[Roberto Gigliucci, Comici suicidi, in “Intersezioni”, 1/2011, pp. 113-125, Il Mulino]
Una lunga citazione di Thomas Bernhard apre l’articolo:
La tragedia non è sempre tragica, non viene sempre vissuta come tragedia, benché si tratti sempre di una tragedia […] Nessuna tragedia sconvolge il mondo. Nulla è tragico. Il ridicolo è infinitamente più potente di ogni altra cosa. Dentro il ridicolo vi sono tragedie in cui ci si addentra senza essere muniti di una lampada come dentro a una buia miniera. Nel ridicolo c’è la disperazione.
(Frost, 1963, trad.it. Gelo, Einaudi, Torino 2008, p. 289)
L’autore colloca Bernhard nella tradizione del theatrum mundi che gioca sulla mescolanza della commedia con la tragedia e che individua nella dimensione teatrale la possibile compresenza di opposti. Nel secondo romanzo di Bernhard, Verstörung, del 1967 (trad.it. Perturbamento, Adelphi, Milano 1981) si racconta l’impossibile e cioè l’insinuarsi di elementi comico grotteschi nel racconto di un suicidio. Un esempio fra tutti: «Schopenhauer è sempre stato per me il nutrimento migliore» aveva scritto il suicida prima di morire; e di conseguenza si era mangiato alcune pagine tratte dal Mondo come volontà e rappresentazione.
Può darsi dunque una raffigurazione comica del suicidio?
L’analisi prosegue con il richiamo alla tradizione aristotelica, secondo la quale non sarebbe possibile inserire nel comico elementi di disturbante dolorosità. L’autore riesce a isolare esempi di suicidio comico nel «pluriverso» barocco, nell’ambito del melodramma e della commedia dell’arte. Il percorso si conclude con un richiamo a Unamumo e al suo saggio intitolato Malhumorismo, uscito in rivista nel 1910 (M. de Unamumo, Obras completas, t.

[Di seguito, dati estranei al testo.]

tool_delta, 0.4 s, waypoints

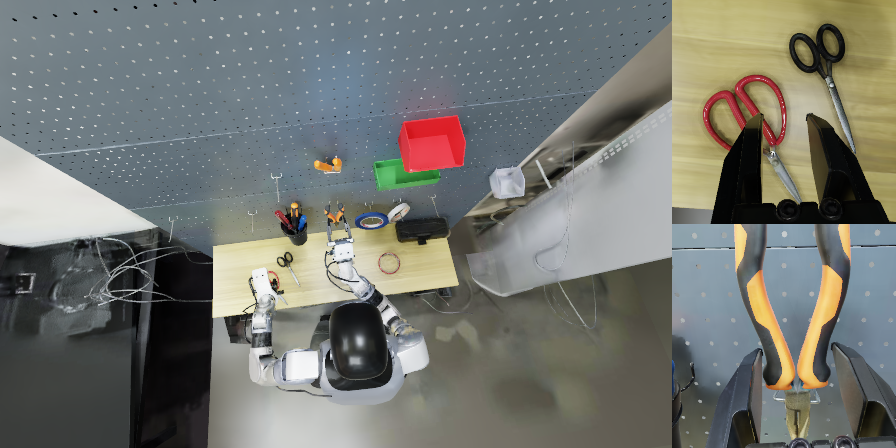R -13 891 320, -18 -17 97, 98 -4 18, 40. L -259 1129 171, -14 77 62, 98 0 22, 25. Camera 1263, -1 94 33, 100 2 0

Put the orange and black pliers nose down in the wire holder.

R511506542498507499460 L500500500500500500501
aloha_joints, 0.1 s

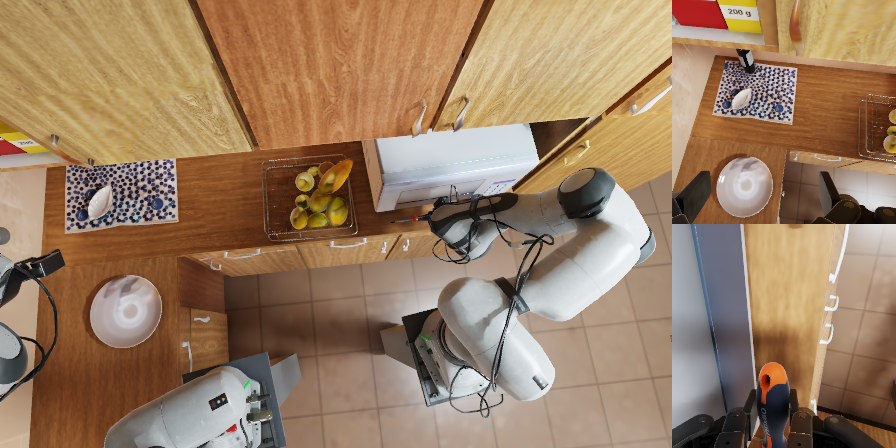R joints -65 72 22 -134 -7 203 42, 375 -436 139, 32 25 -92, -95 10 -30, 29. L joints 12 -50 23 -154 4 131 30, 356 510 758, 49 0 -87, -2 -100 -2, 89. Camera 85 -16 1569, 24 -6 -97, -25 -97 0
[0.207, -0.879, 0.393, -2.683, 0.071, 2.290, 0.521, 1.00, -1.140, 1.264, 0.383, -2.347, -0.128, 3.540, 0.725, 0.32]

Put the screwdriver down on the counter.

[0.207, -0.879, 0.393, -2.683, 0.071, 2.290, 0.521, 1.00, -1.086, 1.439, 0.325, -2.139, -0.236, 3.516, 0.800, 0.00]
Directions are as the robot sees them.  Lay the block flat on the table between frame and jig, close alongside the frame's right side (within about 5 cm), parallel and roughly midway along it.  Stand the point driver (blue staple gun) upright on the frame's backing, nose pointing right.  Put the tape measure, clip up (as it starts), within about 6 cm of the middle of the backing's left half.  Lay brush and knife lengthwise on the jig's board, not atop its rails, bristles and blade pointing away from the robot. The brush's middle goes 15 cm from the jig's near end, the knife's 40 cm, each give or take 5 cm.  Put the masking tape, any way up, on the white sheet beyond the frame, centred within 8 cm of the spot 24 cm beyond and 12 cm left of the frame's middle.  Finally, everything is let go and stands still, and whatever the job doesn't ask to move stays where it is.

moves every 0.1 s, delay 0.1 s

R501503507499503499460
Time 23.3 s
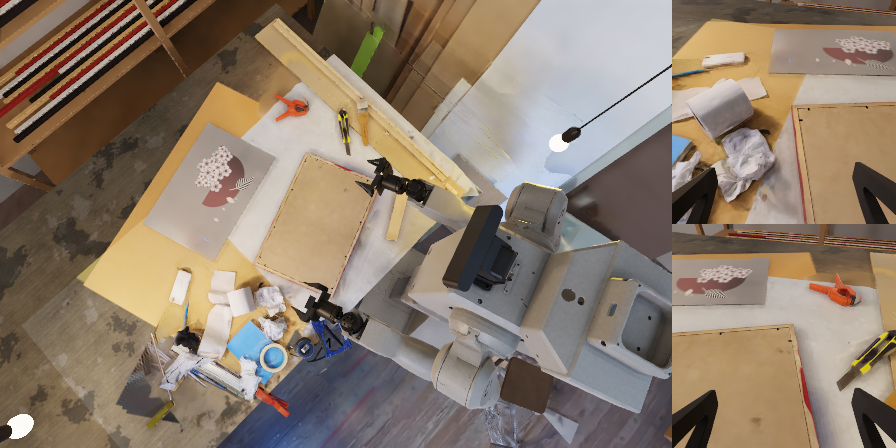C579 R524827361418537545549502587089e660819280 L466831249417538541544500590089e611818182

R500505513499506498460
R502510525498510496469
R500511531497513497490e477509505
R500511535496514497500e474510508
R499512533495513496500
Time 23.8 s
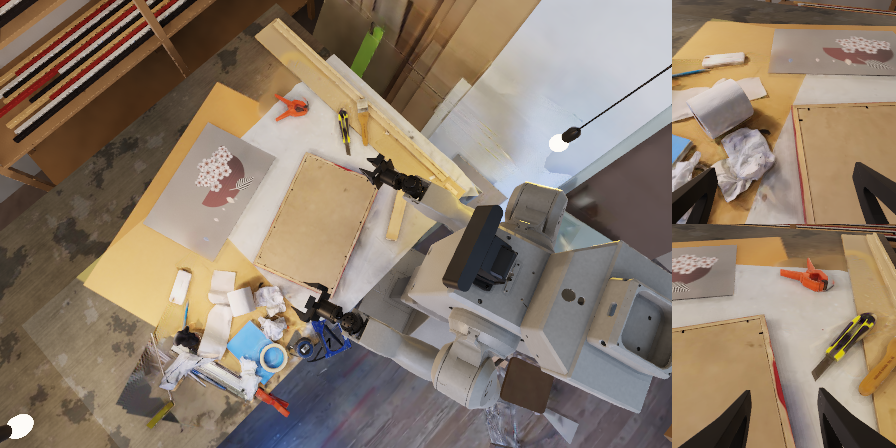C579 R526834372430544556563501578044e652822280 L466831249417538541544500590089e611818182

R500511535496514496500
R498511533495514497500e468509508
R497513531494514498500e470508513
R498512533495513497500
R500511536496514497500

IV, Afrodisio Aguado, Madrid 1960, pp. 616-624). Il mal umorismo si distingue dall’ironia greca e francese «troppo sottile ed estranea a chi è indignato, perciò aggressivo, diremmo noi melanconico». La condizione di infermità è l’unica che permette «la visione della realtà senza auto-inganni e la consapevolezza della morte. L’infermo mal umorista è l’uomo più sensibile, più intelligente, e quindi il più soggetto a provare disgusti, subire offese, esplodere in indignazione, sentire lo stomaco rivoltarsi».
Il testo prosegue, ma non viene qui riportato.